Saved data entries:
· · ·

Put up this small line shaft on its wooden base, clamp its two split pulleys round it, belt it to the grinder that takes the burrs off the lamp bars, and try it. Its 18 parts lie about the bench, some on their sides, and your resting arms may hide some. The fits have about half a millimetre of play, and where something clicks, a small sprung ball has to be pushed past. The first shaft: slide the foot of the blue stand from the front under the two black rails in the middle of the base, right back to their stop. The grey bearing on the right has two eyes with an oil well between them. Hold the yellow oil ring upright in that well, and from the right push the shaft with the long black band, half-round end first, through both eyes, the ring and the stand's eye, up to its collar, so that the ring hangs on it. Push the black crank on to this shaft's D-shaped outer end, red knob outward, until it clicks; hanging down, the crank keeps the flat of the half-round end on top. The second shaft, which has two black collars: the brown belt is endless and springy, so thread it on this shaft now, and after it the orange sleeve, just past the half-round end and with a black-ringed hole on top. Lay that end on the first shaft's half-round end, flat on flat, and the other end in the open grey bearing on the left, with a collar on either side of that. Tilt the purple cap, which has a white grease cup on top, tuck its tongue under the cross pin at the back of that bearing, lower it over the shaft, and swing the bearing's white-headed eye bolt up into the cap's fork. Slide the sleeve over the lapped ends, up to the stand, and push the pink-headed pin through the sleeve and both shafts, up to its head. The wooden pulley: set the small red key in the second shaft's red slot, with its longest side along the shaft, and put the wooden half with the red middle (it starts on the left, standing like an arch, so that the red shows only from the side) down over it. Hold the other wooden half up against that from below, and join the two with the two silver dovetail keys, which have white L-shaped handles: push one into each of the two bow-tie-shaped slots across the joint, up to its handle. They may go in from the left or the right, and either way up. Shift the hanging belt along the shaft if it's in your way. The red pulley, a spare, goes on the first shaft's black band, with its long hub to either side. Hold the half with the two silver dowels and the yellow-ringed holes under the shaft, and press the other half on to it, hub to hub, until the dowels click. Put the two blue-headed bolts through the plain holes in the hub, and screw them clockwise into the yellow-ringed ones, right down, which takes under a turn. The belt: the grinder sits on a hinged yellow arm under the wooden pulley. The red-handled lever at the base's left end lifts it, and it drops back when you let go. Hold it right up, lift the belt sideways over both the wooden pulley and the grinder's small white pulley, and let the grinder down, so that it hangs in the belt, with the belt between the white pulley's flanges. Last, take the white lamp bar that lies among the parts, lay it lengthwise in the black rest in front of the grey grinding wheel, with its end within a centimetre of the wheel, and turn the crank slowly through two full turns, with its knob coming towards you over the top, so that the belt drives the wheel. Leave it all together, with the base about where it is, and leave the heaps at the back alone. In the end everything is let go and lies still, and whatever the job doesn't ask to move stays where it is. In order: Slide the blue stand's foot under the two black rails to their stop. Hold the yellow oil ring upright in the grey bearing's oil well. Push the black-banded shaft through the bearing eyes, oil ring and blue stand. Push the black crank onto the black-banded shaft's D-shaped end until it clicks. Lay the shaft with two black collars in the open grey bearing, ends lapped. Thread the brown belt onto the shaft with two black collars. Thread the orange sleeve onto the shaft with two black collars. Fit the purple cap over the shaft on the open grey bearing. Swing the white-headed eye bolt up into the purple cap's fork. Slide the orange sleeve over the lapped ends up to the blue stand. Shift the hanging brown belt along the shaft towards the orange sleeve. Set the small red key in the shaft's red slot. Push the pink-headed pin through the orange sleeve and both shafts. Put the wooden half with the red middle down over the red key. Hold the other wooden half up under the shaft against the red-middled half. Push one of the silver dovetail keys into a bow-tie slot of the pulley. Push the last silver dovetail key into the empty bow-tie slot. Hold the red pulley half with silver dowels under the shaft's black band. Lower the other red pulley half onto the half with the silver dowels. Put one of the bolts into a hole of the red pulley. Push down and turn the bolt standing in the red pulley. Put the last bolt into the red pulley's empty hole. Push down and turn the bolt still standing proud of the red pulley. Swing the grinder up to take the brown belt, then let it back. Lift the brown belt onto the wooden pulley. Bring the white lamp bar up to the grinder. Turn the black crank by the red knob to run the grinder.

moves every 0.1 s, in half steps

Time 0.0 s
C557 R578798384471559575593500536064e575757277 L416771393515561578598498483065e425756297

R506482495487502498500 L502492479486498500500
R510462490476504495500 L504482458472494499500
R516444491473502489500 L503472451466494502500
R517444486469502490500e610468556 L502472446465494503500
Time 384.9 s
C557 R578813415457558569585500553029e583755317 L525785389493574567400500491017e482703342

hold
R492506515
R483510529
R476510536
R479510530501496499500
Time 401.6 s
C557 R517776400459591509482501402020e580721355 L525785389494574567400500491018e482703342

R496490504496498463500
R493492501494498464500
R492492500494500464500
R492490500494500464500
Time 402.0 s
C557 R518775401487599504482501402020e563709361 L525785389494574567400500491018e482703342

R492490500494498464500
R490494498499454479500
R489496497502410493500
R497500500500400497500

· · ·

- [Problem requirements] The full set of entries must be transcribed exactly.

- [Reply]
Put up this small line shaft on its wooden base, clamp its two split pulleys round it, belt it to the grinder that takes the burrs off the lamp bars, and try it. Its 18 parts lie about the bench, some on their sides, and your resting arms may hide some. The fits have about half a millimetre of play, and where something clicks, a small sprung ball has to be pushed past. The first shaft: slide the foot of the blue stand from the front under the two black rails in the middle of the base, right back to their stop. The grey bearing on the right has two eyes with an oil well between them. Hold the yellow oil ring upright in that well, and from the right push the shaft with the long black band, half-round end first, through both eyes, the ring and the stand's eye, up to its collar, so that the ring hangs on it. Push the black crank on to this shaft's D-shaped outer end, red knob outward, until it clicks; hanging down, the crank keeps the flat of the half-round end on top. The second shaft, which has two black collars: the brown belt is endless and springy, so thread it on this shaft now, and after it the orange sleeve, just past the half-round end and with a black-ringed hole on top. Lay that end on the first shaft's half-round end, flat on flat, and the other end in the open grey bearing on the left, with a collar on either side of that. Tilt the purple cap, which has a white grease cup on top, tuck its tongue under the cross pin at the back of that bearing, lower it over the shaft, and swing the bearing's white-headed eye bolt up into the cap's fork. Slide the sleeve over the lapped ends, up to the stand, and push the pink-headed pin through the sleeve and both shafts, up to its head. The wooden pulley: set the small red key in the second shaft's red slot, with its longest side along the shaft, and put the wooden half with the red middle (it starts on the left, standing like an arch, so that the red shows only from the side) down over it. Hold the other wooden half up against that from below, and join the two with the two silver dovetail keys, which have white L-shaped handles: push one into each of the two bow-tie-shaped slots across the joint, up to its handle. They may go in from the left or the right, and either way up. Shift the hanging belt along the shaft if it's in your way. The red pulley, a spare, goes on the first shaft's black band, with its long hub to either side. Hold the half with the two silver dowels and the yellow-ringed holes under the shaft, and press the other half on to it, hub to hub, until the dowels click. Put the two blue-headed bolts through the plain holes in the hub, and screw them clockwise into the yellow-ringed ones, right down, which takes under a turn. The belt: the grinder sits on a hinged yellow arm under the wooden pulley. The red-handled lever at the base's left end lifts it, and it drops back when you let go. Hold it right up, lift the belt sideways over both the wooden pulley and the grinder's small white pulley, and let the grinder down, so that it hangs in the belt, with the belt between the white pulley's flanges. Last, take the white lamp bar that lies among the parts, lay it lengthwise in the black rest in front of the grey grinding wheel, with its end within a centimetre of the wheel, and turn the crank slowly through two full turns, with its knob coming towards you over the top, so that the belt drives the wheel. Leave it all together, with the base about where it is, and leave the heaps at the back alone. In the end everything is let go and lies still, and whatever the job doesn't ask to move stays where it is. In order: Slide the blue stand's foot under the two black rails to their stop. Hold the yellow oil ring upright in the grey bearing's oil well. Push the black-banded shaft through the bearing eyes, oil ring and blue stand. Push the black crank onto the black-banded shaft's D-shaped end until it clicks. Lay the shaft with two black collars in the open grey bearing, ends lapped. Thread the brown belt onto the shaft with two black collars. Thread the orange sleeve onto the shaft with two black collars. Fit the purple cap over the shaft on the open grey bearing. Swing the white-headed eye bolt up into the purple cap's fork. Slide the orange sleeve over the lapped ends up to the blue stand. Shift the hanging brown belt along the shaft towards the orange sleeve. Set the small red key in the shaft's red slot. Push the pink-headed pin through the orange sleeve and both shafts. Put the wooden half with the red middle down over the red key. Hold the other wooden half up under the shaft against the red-middled half. Push one of the silver dovetail keys into a bow-tie slot of the pulley. Push the last silver dovetail key into the empty bow-tie slot. Hold the red pulley half with silver dowels under the shaft's black band. Lower the other red pulley half onto the half with the silver dowels. Put one of the bolts into a hole of the red pulley. Push down and turn the bolt standing in the red pulley. Put the last bolt into the red pulley's empty hole. Push down and turn the bolt still standing proud of the red pulley. Swing the grinder up to take the brown belt, then let it back. Lift the brown belt onto the wooden pulley. Bring the white lamp bar up to the grinder. Turn the black crank by the red knob to run the grinder.

moves every 0.1 s, in half steps

Time 0.0 s
C557 R578798384471559575593500536064e575757277 L416771393515561578598498483065e425756297

R506482495487502498500 L502492479486498500500
R510462490476504495500 L504482458472494499500
R516444491473502489500 L503472451466494502500
R517444486469502490500e610468556 L502472446465494503500
Time 384.9 s
C557 R578813415457558569585500553029e583755317 L525785389493574567400500491017e482703342

hold
R492506515
R483510529
R476510536
R479510530501496499500
Time 401.6 s
C557 R517776400459591509482501402020e580721355 L525785389494574567400500491018e482703342

R496490504496498463500
R493492501494498464500
R492492500494500464500
R492490500494500464500
Time 402.0 s
C557 R518775401487599504482501402020e563709361 L525785389494574567400500491018e482703342

R492490500494498464500
R490494498499454479500
R489496497502410493500
R497500500500400497500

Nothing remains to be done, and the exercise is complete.